Straits Times reporter Nadia Chevroulet writes that researchers from MIT and the Singapore-MIT Alliance for Research and Technology (SMART) have uncovered how certain bacteria evade the body’s defenses. The findings could provide “new ways to counter tuberculosis, and possibly a new generation of drugs to battle antibiotic resistance.”

Guardian

Ian Sample of The Guardian writes that the Human Cell Atlas project, which will be co-led by the Broad Institute, aims to map the cells in the human body . “This will have a substantial impact on our scientific understanding and as a result, on our ability to diagnose, monitor and treat disease,” says Prof. Aviv Regev. 

Reuters

Researchers from the Broad Institute will co-lead an initiative aimed at mapping and describing every cell in the human body, writes Kate Kelland of Reuters. "We now have the tools to understand what we are composed of, which allows us to learn how our bodies work, and uncover how all these elements malfunction in disease," explains Prof. Aviv Regev.

Boston Magazine

MIT researchers have developed a new technique to stop the spread of cancer cells through the body by delivering microRNAs to the site of the primary tumor, reports Hallie Smith for Boston Magazine. The technique “may correct gene disruptions that put a patient at risk of metastatic cancer,” Smith explains. 

ABC News

ABC News reporter Gillian Mohney writes that Prof. Lydia Bourouiba has captured footage of a person sneezing, showing how far sneeze droplets can travel.
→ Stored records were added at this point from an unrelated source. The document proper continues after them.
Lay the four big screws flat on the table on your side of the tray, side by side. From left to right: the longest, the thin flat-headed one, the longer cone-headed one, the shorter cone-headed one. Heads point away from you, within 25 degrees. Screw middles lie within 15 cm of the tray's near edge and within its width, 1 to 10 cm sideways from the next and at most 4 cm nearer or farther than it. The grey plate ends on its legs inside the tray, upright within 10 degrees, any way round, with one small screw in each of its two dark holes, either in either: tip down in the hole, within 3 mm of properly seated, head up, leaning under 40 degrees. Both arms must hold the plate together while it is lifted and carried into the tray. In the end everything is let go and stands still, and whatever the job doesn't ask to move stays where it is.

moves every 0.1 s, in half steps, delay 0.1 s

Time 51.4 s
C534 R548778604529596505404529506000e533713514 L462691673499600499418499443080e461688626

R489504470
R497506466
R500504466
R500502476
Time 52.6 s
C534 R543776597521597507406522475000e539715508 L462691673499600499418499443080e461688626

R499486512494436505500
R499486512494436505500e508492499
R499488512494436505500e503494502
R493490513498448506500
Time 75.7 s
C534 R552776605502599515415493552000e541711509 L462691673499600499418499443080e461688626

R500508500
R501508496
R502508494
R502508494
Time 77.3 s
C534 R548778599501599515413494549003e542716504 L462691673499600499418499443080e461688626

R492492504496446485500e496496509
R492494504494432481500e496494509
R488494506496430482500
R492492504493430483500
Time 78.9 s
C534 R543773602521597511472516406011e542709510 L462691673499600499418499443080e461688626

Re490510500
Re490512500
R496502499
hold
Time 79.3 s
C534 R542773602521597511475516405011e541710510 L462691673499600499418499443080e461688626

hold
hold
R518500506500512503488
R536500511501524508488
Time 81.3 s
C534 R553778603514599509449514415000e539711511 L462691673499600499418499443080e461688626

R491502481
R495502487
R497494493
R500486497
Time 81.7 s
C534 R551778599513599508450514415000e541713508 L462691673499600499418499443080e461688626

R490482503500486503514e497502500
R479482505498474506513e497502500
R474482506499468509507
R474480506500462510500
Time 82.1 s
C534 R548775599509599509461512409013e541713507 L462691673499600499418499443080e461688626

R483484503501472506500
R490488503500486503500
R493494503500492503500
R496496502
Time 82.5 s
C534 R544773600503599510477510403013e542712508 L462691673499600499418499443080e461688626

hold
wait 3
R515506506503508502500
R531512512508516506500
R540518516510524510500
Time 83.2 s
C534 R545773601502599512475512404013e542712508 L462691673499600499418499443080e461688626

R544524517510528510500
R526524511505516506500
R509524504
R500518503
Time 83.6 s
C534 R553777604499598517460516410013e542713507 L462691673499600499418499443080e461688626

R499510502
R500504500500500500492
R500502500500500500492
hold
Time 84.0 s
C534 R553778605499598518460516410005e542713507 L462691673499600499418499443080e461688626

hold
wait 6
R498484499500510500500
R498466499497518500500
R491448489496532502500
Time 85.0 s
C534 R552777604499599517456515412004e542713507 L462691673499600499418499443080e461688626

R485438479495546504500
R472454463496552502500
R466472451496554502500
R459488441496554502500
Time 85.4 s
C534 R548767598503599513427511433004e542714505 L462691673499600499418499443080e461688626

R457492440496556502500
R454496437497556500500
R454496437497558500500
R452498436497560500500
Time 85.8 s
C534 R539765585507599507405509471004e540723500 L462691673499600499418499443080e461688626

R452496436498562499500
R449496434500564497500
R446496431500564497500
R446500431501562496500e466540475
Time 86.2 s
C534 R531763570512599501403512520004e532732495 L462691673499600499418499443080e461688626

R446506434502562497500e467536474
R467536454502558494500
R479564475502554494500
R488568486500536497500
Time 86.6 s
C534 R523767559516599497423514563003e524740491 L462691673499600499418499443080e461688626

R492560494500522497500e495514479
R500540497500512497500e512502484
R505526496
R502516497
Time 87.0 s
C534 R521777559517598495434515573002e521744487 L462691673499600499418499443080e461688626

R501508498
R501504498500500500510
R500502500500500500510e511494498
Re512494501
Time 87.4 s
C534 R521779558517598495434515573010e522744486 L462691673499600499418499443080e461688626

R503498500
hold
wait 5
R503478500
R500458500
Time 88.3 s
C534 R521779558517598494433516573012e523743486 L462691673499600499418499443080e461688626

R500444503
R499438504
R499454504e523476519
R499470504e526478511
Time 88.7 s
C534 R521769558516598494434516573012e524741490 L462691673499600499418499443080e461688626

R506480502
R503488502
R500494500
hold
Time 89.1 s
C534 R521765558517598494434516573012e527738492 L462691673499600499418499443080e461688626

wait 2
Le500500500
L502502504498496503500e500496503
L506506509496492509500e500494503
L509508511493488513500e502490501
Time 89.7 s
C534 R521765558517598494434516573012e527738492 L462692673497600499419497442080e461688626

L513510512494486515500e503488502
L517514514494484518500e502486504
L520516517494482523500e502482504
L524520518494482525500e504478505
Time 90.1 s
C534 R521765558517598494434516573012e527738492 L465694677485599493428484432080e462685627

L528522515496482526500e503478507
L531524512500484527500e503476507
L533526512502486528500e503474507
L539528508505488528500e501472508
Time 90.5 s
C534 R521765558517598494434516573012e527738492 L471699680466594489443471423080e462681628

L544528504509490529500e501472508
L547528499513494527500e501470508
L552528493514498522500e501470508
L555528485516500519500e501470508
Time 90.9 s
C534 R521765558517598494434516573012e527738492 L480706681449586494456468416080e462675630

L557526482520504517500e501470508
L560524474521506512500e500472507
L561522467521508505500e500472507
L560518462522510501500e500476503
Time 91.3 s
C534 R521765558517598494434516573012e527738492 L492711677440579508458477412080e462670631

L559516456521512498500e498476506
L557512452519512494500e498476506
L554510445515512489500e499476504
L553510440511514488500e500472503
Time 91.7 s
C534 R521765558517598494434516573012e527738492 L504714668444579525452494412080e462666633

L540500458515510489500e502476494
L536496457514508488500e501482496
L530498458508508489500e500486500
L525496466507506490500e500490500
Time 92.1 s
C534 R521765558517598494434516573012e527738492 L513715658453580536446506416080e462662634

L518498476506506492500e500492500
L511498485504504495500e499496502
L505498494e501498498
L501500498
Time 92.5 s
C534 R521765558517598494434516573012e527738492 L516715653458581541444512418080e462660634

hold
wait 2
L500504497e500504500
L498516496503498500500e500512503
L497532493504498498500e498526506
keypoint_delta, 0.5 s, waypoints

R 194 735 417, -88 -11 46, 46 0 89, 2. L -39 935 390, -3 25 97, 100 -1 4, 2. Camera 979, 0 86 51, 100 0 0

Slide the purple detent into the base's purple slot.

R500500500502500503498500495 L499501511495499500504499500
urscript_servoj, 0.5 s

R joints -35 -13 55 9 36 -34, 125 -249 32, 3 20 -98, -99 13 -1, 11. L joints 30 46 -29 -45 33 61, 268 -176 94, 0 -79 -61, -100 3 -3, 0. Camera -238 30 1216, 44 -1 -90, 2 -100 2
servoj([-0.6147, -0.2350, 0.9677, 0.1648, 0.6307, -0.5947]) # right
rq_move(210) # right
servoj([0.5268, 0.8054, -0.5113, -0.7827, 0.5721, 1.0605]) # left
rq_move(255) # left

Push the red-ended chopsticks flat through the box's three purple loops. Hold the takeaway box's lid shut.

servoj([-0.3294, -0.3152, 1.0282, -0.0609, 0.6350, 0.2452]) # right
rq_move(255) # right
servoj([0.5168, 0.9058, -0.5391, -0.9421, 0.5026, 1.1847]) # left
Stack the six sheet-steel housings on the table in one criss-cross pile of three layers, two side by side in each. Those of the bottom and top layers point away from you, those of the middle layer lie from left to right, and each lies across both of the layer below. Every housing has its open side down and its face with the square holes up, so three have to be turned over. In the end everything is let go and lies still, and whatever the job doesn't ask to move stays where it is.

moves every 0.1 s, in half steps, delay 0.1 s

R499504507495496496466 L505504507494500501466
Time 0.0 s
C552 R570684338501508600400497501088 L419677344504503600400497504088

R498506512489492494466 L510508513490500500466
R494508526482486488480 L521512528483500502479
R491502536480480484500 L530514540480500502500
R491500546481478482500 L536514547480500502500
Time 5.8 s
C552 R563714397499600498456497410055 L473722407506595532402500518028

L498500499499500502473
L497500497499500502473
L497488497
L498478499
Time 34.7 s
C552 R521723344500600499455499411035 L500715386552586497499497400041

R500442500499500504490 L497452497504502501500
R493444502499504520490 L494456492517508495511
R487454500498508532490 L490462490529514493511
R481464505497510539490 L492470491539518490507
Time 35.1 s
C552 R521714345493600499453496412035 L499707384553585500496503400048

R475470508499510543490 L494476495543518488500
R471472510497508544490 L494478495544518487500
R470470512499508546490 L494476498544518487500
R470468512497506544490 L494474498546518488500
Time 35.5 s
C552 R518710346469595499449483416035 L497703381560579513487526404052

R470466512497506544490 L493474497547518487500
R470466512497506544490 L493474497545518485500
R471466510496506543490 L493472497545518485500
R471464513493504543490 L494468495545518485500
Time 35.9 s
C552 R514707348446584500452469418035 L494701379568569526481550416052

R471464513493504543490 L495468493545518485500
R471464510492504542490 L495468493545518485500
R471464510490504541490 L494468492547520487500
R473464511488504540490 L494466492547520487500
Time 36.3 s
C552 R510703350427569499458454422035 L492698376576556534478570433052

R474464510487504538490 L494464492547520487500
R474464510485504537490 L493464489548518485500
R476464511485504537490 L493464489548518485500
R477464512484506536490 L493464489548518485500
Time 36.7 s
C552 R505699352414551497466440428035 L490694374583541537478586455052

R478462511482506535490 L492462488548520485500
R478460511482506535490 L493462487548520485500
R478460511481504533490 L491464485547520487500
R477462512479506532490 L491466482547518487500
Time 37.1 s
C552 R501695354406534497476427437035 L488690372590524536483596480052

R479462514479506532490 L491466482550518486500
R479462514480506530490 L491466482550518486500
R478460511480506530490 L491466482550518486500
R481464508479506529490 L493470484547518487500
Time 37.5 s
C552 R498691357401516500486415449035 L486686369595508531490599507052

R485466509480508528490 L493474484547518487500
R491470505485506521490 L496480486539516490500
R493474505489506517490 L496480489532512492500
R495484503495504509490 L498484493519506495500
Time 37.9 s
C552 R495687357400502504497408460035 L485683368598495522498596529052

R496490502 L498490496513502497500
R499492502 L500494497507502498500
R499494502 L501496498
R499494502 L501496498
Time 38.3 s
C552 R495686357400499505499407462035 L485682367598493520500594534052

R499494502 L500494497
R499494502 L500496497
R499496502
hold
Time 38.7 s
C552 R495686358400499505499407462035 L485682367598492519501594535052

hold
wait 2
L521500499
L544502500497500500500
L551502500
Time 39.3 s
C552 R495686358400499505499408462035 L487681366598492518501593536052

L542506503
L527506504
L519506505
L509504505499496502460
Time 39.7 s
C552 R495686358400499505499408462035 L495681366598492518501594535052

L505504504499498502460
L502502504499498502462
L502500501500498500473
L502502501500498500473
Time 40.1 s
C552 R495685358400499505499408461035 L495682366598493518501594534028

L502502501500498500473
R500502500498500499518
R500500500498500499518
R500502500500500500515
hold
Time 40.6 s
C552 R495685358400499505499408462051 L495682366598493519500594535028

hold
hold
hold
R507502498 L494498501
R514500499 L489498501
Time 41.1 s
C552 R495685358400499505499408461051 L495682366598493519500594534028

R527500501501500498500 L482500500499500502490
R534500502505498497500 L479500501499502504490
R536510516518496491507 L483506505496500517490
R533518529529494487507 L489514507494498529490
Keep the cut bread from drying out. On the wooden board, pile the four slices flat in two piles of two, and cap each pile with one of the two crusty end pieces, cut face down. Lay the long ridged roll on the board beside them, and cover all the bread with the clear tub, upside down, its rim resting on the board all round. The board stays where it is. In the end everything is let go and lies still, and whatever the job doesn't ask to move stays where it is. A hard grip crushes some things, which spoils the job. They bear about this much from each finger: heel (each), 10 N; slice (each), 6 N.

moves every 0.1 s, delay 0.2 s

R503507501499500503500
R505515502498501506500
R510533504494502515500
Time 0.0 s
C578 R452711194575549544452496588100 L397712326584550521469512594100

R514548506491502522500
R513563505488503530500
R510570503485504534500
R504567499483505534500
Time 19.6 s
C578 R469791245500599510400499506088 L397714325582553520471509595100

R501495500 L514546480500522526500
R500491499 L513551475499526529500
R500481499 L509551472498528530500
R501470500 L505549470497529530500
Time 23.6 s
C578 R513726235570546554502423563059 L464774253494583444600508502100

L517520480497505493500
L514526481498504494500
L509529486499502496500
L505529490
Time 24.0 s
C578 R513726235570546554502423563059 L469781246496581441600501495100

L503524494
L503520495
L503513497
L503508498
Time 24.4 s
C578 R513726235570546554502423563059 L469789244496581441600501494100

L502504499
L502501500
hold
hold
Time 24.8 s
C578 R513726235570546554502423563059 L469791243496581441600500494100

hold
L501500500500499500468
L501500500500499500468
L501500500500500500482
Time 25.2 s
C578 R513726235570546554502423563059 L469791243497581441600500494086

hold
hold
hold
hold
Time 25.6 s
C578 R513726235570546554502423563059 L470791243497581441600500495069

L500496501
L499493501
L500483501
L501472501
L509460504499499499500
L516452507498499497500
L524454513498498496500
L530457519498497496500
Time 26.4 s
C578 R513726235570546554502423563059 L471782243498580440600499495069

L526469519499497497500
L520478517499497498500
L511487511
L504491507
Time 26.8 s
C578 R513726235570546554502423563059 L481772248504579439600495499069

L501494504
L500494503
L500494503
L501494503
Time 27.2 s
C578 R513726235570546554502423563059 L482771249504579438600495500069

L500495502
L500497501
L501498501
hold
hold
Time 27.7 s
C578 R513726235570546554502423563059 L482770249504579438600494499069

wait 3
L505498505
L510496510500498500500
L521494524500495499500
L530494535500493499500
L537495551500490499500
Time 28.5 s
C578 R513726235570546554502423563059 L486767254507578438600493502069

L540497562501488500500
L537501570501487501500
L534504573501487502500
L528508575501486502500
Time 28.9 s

Bourouiba found that “large droplets tended to land within 1 to 2 meters (about 3 to 6 feet) and that small droplets could get as far as 6 to 8 meters away (19 to 26 feet).”

NPR

Prof. Lydia Bourouiba has published a new slow-motion video of a person sneezing as part of her research into how sneezes spread disease, reports Rae Ellen Bichell for NPR. Bichell explains that Bourouiba’s research is aimed at better understanding “how to prevent microbes from moving from a sick person or contaminated surface to somebody else.”

Reuters

MIT researchers have developed a portable system that could produce biotech drugs on demand, reports Lisa Rapaport for Reuters. “The table-top machine has the potential to one day produce proteins to treat any number of a wide range of conditions like cancer, diabetes, heart attacks, and hemophilia,” writes Rapaport. 

Associated Press

Prof. Susan Lindquist has been named a recipient of the Albany Medical Center Prize in Medicine and Biomedical Research, according to the AP. Lindquist’s research has raised hopes that “treatments could prevent protein ‘misfolding’ that drives degenerative conditions like Alzheimer's, Parkinson's and Lou Gehrig's disease.”

Boston Magazine

A portable device developed by MIT researchers uses programmable yeast to create drugs on demand, reports Jamie Ducharme for Boston Magazine. The device “could be a lifesaver for doctors working in vulnerable conditions, such as the battlefield, a remote village, or even an ambulance,” writes Ducharme. 

Bloomberg News

Prof. Polina Anikeeva speaks with Cory Johnson of Bloomberg West about the emerging field of bioelectronics. Concerning future applications of bioelectronics, Anikeeva says that she thinks “we will start seeing more and more devices coming in and being implanted into various parts of the nervous system to treat disorders we haven’t even thought of before as neurological.”

Reuters

MIT researchers have developed a programmable vaccine that could be used to respond to disease outbreaks, reports Ben Gruber for Reuters. The vaccine harnesses “messenger RNA, a genetic material that can be programmed to fight any viral, bacterial or parasitic disease by provoking an amplified immune response.”